Each number in the figure represents a P value. The test passes or fails depending on whether the P value is below a threshold of 0.005. Each column represents the results of the test for a window period (5 years). The first column after the test name indicates whether the test has passed (PASS!) or failed (FAIL!). A passed test tells us that the sequences are random, while a failed test tells us that there is a specific pattern in these sequences.

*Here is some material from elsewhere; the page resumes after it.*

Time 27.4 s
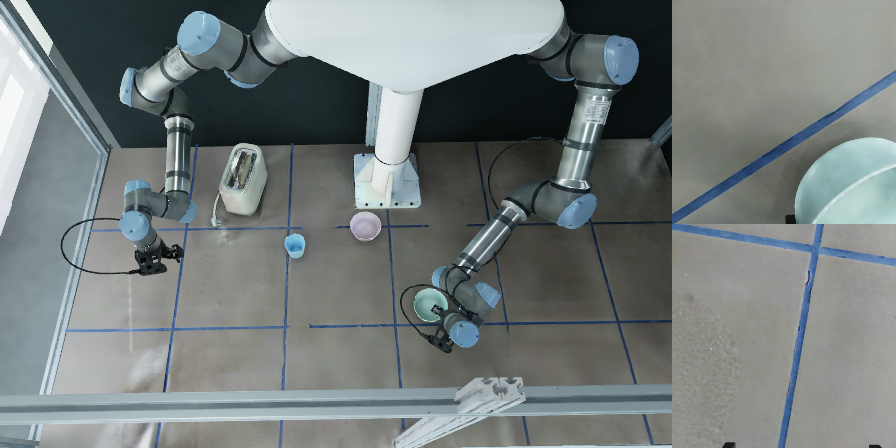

The results of the deterministic function are shown in Figure 2-11.

image-20231103182346981

As can be seen in Figure 2-11, almost all of the sample fails the test. The results of the S&P 500 test are shown in Figure 2-12.

image-20231103182523926

As can be seen in Figure 2-12, a significant portion of the sample failed the randomness test.

test results

The score for the S&P 500 dataset lies between the scores of the two benchmarks, meaning that the market is less random than the Mersenne Twister algorithm and more random than the deterministic function - but still not random.

Conclusion

At the beginning of this section, we told the story of how Prof. Burton Malkiel made it difficult for an unfortunate technical analysis expert to flip a coin. Prof. Malkiel compared the stock market to a game of coin flips and advocated a passive style of investing. While I have great respect for this professor, I believe this conclusion is wrong. What this story tells us is that in the eyes of a technical analyst, there is no difference between a coin flip and market price action. However, this does not mean that there is no difference between a coin flip and market price action in the eyes of a quantitative trader, or more specifically, a statistical test. In this subsection, I have shown that while it may not be possible to tell the difference personally (with my own two eyes), NIST’s randomness testing system certainly can. Because markets are not random.